Picture this: A cluster manager explains to Steve Rivers, head of Infinity programming, that a ratings disaster resulted from using “XYZ Consultants,” who directed the station with the poor results. Rivers might instantly think, “I’m never using those guys again; they screwed up one of our radio stations.”
Maybe he did not have time to gather all the facts. If he were to phone XYZ Consultants, he might hear that the consultants documented that the station followed only 20 percent of XYZ’s advice and that XYZ had many proven successes when the program was followed properly. Maybe the station manager thinks XYZ Consultants were actually to blame. Or maybe the manager knows she did not follow XYZ’s advice, and she wants to avoid censure. Scapegoating research and consultants is an old practice in radio. Meanwhile, Rivers thinks XYZ is a poor company — when they may not be — and XYZ can’t get future Infinity business.

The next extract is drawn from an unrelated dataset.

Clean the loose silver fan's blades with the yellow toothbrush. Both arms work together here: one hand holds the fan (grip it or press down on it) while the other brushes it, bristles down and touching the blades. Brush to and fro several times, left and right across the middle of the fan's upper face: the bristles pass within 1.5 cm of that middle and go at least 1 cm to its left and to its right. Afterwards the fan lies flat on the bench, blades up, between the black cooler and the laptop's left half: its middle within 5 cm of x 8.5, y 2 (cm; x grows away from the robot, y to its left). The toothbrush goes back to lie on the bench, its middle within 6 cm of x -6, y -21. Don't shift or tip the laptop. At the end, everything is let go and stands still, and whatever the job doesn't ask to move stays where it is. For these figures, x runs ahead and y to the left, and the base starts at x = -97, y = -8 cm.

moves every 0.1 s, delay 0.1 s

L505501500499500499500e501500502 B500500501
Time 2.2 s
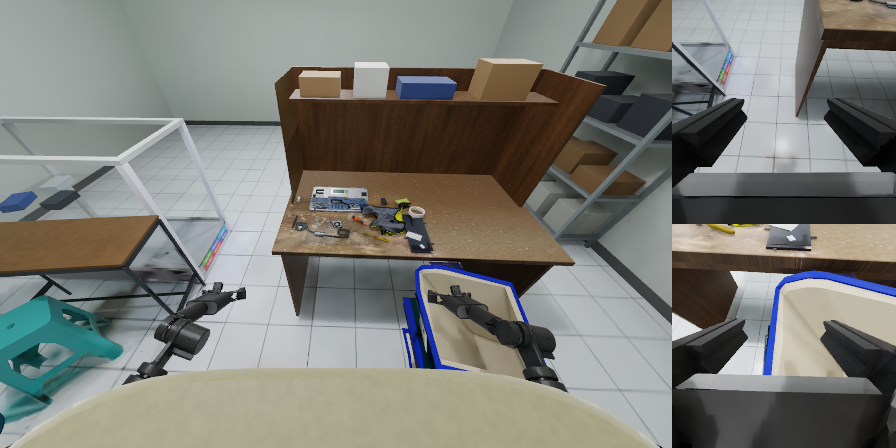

I certainly see the value of knowing which vendors have great track records and which do not, and sticking to the good ones, but here’s at another scenario. Let’s assume that most research for Clear Channel stations is conducted by Critical Mass Media (CMM), a company owned by Clear Channel. Even though the company does not insist on using CMM, managers want to do what is best for the company, so they all use CMM. What if this research company (which has a great track record of success) suddenly makes mistakes or misses valuable information and, as a result, presents flawed research and direction. The company might not recognize that the research is the problem, and placing all its eggs in the one basket could mean company-wide disaster.
A preferred-vendors list is dangerous when it leaves no room for innovation or change and allows vendors to get lazy. Innovators today may not be innovative tomorrow if they get fat, rich and comfortable. We all know that competition is the motivation for innovation. Innovation in big radio companies usually comes when a small-town manager decides to buck company trends and do something new. Maybe it’s using a new piece of equipment. Maybe it’s a new NTR plan or a new research company with a new technique. Its success spreads through the company, and everyone wins. If that manager is allowed to use only pre-specified consultants or companies, innovation isn’t likely.
Historically, big companies do not innovate. Most great new ideas in radio come from small markets and independent broadcasters who have the guts to try something new. They don’t have to “look good” to corporate executives or on a quarterly earnings report.
There is importance in using only one traffic system company-wide for consistency, and doing this for most product categories may seem like a good business practice, but variety in vendors and in people is the key to innovation.
What if, in 1960, Bill Drake had come to Infinity and said, “I’ve reinvented radio”? If he weren’t a preferred vendor, he wouldn’t have been considered, and radio wouldn’t have been revolutionized. We need innovation more than ever, and a preferred-vendor list could end innovation at companies that implement them.